Information and review guide for final exam

1. What to expect / how to prepare

• The exam is in the classroom, on paper, closed-book
  • The exam is written to take about 90 minutes to complete, which leaves you time to check your work

• You may prepare and bring one page of notes:
  • Letter-size paper (8.5 x 11 inches) or A4, or smaller
  • Write on one side only
  • On the other side, you may print out the 2020 IPA chart (remember to be careful about "hooktop-a", [a])
  • Your notes page must be handwritten — no screenshots or scans
  • Your notes page must be turned in with the exam (but it won't be graded)

• No calculators may be used for this exam
  • You may solve for the variable in question and leave your answers in the form of fractions (or do simple calculations by hand)

• Students with ARS accommodations who wish to take their exam at the Testing Center should follow ARS policies for registering
  • Please let me know ASAP if you will need different accommodations

2. Course content covered by the exam

• The exam is cumulative; the topics covered will reflect the whole course, but with a focus on topics covered since the midterm
  • See study guide for the midterm exam (basic acoustics; tube resonance frequencies; the source-filter model; perturbation & multiple-tube models; vowels)
  • The rest of this page is a study guide for the second part of the course

• Reminder: The following topics from the midterm will definitely be revisited on the final
  • Drawing the spectrum of a complex wave
  • Perturbation theory and the (pressure) nodes/antinodes in the vocal-tract tube

A. The phonetics of consonants

• Be able to discuss the source(s) and filter(s) that are involved in each class of pulmonic consonants we have investigated:
  • fricatives, stops, affricates, nasals, [l], [ɹ], glides

• Be able to use tube models of the vocal tract to predict formants and antiformants for nasals and [l]

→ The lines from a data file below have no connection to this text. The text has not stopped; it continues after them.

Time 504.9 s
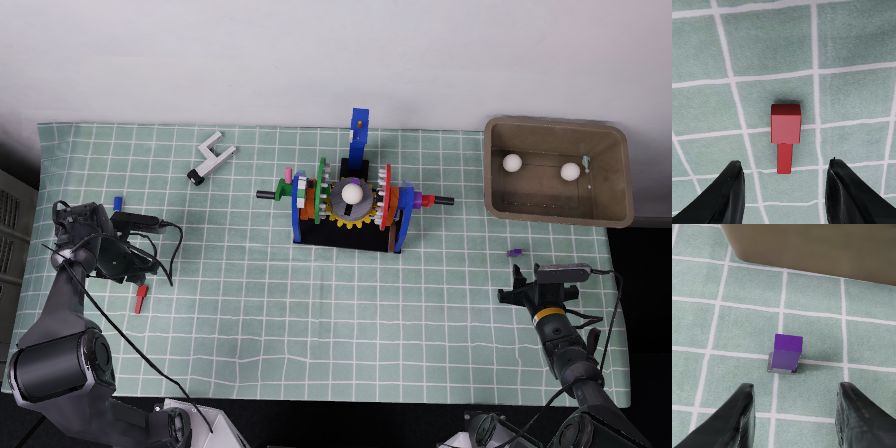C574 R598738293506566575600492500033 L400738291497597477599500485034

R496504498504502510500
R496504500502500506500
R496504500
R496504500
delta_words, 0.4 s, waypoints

• Be able to identify voicing, place of articulation, and manner of articulation from a waveform + spectrogram display
  • Most of the questions in this category will involve matching a display to a transcription, or choosing an answer from a set of options
  • But, be able to defend your waveform/spectrogram interpretations with reference to aspects of the source-filter model

• Vocal-fold vibration: Understand the basic muscular and aerodynamic factors involved (myoelastic-aerodynamic model)
  • What is the role of muscular tension?
  • What is the role of air pressure?

• Voice onset time (VOT)
  • Understand how the actions of the articulators give rise to different VOT values
  • Know how to measure VOT, given a waveform + spectrogram display

• Airstream mechanisms
  • Be able to explain what causes air to move for ejectives specifically
  • Given a waveform and/or spectrogram:
    • Be able to distinguish ejectives from voiceless plosives
    • Be able to distinguish voiced implosives from voiced plosives
    • There won't be any waveform/spectrogram questions about clicks

• Phonation types will not be included!

B. Applying phonetics knowledge in linguistics research

• Case studies where we can use phonetics knowledge to answer broader questions
  • Sociophonetics — using phonetic analysis to diagnose differences among language varieties, social groups, or speaker behavior in different situations
    • What is the reason for using the Wells lexical sets in discussing English phonetics?
  • Be prepared to use your knowledge of phonetics to comment on or describe some other kind of language phenomenon

• Experimental phonetics and DSP
  • Be able to interpret quantitative information (i.e., data from Praat) to reach conclusions about speech sounds; you will not need to explain how to get this information from Praat, but be able to interpret such information and relate it to articulation and the source-filter model
    Examples:
    • Duration (VOT, vowel or consonant duration, etc.)
    • f₀
    • Vowel formants
    • Formant transitions due to consonant place of articulation
    • Fricative center of gravity/centroid (first spectral moment) and dispersion/standard deviation (second spectral moment)
  • Understand basic concepts in working with digital sound files
    • Understand the difference between continuous (analog) and discrete (digital) representations of a sound wave
    • Know what sampling rate is, and what factors should be considered in setting this value
  • Be able to bring your knowledge of phonetics to bear in thinking critically about an experiment; examples:
    • Be able to state a hypothesis on the basis of phonetic facts or facts about a language
    • Be able to design materials to probe a particular research question
    • Be able to critique how well a given experimental design relates to a particular research question

3. General study suggestions

• Use class slides along with readings to get a sense of what material will be emphasized most. Look over the readings again to see how the various concepts we have covered fit together.

• Be able to solve a problem that is like any of the problems that have appeared on lab assignments, prep questions, or the midterm exam. You may want to try doing assignment or exam problems again without looking at the answers. Try to understand the general concepts behind the problems. Be able to apply what you know to new contexts or situations.

• Be able to answer "application questions" using your knowledge of the material — for example, be able to propose an explanation for a fact about the sounds of some language based on what you know about articulation or acoustics.